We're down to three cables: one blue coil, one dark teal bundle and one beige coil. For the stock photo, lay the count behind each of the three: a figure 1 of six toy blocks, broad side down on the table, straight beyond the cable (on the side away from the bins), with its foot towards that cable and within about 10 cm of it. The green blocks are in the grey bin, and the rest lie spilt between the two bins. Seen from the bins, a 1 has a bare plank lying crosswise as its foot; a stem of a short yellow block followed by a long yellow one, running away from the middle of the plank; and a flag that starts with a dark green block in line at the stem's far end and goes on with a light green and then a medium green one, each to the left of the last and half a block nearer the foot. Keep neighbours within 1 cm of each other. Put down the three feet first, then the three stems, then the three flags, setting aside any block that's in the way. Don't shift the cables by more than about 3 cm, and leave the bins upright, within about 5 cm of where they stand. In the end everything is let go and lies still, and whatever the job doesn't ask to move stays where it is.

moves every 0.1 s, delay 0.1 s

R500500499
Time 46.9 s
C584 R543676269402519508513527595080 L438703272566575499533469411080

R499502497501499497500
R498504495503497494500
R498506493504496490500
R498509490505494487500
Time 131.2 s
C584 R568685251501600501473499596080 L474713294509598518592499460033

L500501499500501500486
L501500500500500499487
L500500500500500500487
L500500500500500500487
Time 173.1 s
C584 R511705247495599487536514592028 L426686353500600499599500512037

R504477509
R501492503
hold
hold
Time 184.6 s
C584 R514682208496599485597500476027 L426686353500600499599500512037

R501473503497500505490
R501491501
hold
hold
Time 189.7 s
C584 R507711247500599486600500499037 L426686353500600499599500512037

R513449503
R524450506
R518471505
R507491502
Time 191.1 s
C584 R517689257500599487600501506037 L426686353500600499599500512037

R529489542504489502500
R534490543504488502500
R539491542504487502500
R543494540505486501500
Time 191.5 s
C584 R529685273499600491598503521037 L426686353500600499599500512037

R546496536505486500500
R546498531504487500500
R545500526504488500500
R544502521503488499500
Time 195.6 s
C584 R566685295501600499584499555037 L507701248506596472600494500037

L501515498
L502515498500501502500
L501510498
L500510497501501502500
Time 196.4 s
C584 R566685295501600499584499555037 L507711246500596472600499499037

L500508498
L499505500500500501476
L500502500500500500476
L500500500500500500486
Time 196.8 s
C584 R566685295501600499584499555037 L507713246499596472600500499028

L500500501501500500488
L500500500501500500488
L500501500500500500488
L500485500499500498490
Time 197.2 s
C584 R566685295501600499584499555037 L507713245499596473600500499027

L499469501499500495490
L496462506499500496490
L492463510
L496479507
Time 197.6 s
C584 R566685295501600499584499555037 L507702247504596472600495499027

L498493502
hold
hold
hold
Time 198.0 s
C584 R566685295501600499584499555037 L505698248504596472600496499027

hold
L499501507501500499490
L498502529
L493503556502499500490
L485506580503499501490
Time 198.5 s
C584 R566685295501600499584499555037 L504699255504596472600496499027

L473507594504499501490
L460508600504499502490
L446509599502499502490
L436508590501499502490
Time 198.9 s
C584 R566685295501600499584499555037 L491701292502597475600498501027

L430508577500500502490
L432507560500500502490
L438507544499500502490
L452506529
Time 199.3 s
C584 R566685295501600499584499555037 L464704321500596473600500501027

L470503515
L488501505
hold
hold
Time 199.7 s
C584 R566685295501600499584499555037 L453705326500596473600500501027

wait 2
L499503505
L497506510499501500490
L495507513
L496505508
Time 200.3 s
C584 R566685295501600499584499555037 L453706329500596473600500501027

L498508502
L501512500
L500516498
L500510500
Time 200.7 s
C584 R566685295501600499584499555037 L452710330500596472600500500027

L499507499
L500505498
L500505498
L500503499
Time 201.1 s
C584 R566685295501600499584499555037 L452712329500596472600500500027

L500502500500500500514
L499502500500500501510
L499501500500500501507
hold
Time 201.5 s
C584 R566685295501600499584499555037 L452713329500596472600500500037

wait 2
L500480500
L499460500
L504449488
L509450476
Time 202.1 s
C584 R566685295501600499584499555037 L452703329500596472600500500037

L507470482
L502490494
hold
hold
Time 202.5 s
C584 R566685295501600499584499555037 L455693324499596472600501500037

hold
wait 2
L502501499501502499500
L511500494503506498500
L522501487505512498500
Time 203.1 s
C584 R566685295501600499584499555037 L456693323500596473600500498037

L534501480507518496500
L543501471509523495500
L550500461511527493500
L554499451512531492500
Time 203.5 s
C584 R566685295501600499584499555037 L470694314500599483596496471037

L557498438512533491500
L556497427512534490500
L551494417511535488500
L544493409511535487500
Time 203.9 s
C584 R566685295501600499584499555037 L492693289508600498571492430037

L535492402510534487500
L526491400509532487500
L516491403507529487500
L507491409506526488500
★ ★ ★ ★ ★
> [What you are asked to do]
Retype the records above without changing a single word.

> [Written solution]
We're down to three cables: one blue coil, one dark teal bundle and one beige coil. For the stock photo, lay the count behind each of the three: a figure 1 of six toy blocks, broad side down on the table, straight beyond the cable (on the side away from the bins), with its foot towards that cable and within about 10 cm of it. The green blocks are in the grey bin, and the rest lie spilt between the two bins. Seen from the bins, a 1 has a bare plank lying crosswise as its foot; a stem of a short yellow block followed by a long yellow one, running away from the middle of the plank; and a flag that starts with a dark green block in line at the stem's far end and goes on with a light green and then a medium green one, each to the left of the last and half a block nearer the foot. Keep neighbours within 1 cm of each other. Put down the three feet first, then the three stems, then the three flags, setting aside any block that's in the way. Don't shift the cables by more than about 3 cm, and leave the bins upright, within about 5 cm of where they stand. In the end everything is let go and lies still, and whatever the job doesn't ask to move stays where it is.

moves every 0.1 s, delay 0.1 s

R500500499
Time 46.9 s
C584 R543676269402519508513527595080 L438703272566575499533469411080

R499502497501499497500
R498504495503497494500
R498506493504496490500
R498509490505494487500
Time 131.2 s
C584 R568685251501600501473499596080 L474713294509598518592499460033

L500501499500501500486
L501500500500500499487
L500500500500500500487
L500500500500500500487
Time 173.1 s
C584 R511705247495599487536514592028 L426686353500600499599500512037

R504477509
R501492503
hold
hold
Time 184.6 s
C584 R514682208496599485597500476027 L426686353500600499599500512037

R501473503497500505490
R501491501
hold
hold
Time 189.7 s
C584 R507711247500599486600500499037 L426686353500600499599500512037

R513449503
R524450506
R518471505
R507491502
Time 191.1 s
C584 R517689257500599487600501506037 L426686353500600499599500512037

R529489542504489502500
R534490543504488502500
R539491542504487502500
R543494540505486501500
Time 191.5 s
C584 R529685273499600491598503521037 L426686353500600499599500512037

R546496536505486500500
R546498531504487500500
R545500526504488500500
R544502521503488499500
Time 195.6 s
C584 R566685295501600499584499555037 L507701248506596472600494500037

L501515498
L502515498500501502500
L501510498
L500510497501501502500
Time 196.4 s
C584 R566685295501600499584499555037 L507711246500596472600499499037

L500508498
L499505500500500501476
L500502500500500500476
L500500500500500500486
Time 196.8 s
C584 R566685295501600499584499555037 L507713246499596472600500499028

L500500501501500500488
L500500500501500500488
L500501500500500500488
L500485500499500498490
Time 197.2 s
C584 R566685295501600499584499555037 L507713245499596473600500499027

L499469501499500495490
L496462506499500496490
L492463510
L496479507
Time 197.6 s
C584 R566685295501600499584499555037 L507702247504596472600495499027

L498493502
hold
hold
hold
Time 198.0 s
C584 R566685295501600499584499555037 L505698248504596472600496499027

hold
L499501507501500499490
L498502529
L493503556502499500490
L485506580503499501490
Time 198.5 s
C584 R566685295501600499584499555037 L504699255504596472600496499027

L473507594504499501490
L460508600504499502490
L446509599502499502490
L436508590501499502490
Time 198.9 s
C584 R566685295501600499584499555037 L491701292502597475600498501027

L430508577500500502490
L432507560500500502490
L438507544499500502490
L452506529
Time 199.3 s
C584 R566685295501600499584499555037 L464704321500596473600500501027

L470503515
L488501505
hold
hold
Time 199.7 s
C584 R566685295501600499584499555037 L453705326500596473600500501027

wait 2
L499503505
L497506510499501500490
L495507513
L496505508
Time 200.3 s
C584 R566685295501600499584499555037 L453706329500596473600500501027

L498508502
L501512500
L500516498
L500510500
Time 200.7 s
C584 R566685295501600499584499555037 L452710330500596472600500500027

L499507499
L500505498
L500505498
L500503499
Time 201.1 s
C584 R566685295501600499584499555037 L452712329500596472600500500027

L500502500500500500514
L499502500500500501510
L499501500500500501507
hold
Time 201.5 s
C584 R566685295501600499584499555037 L452713329500596472600500500037

wait 2
L500480500
L499460500
L504449488
L509450476
Time 202.1 s
C584 R566685295501600499584499555037 L452703329500596472600500500037

L507470482
L502490494
hold
hold
Time 202.5 s
C584 R566685295501600499584499555037 L455693324499596472600501500037

hold
wait 2
L502501499501502499500
L511500494503506498500
L522501487505512498500
Time 203.1 s
C584 R566685295501600499584499555037 L456693323500596473600500498037

L534501480507518496500
L543501471509523495500
L550500461511527493500
L554499451512531492500
Time 203.5 s
C584 R566685295501600499584499555037 L470694314500599483596496471037

L557498438512533491500
L556497427512534490500
L551494417511535488500
L544493409511535487500
Time 203.9 s
C584 R566685295501600499584499555037 L492693289508600498571492430037

L535492402510534487500
L526491400509532487500
L516491403507529487500
L507491409506526488500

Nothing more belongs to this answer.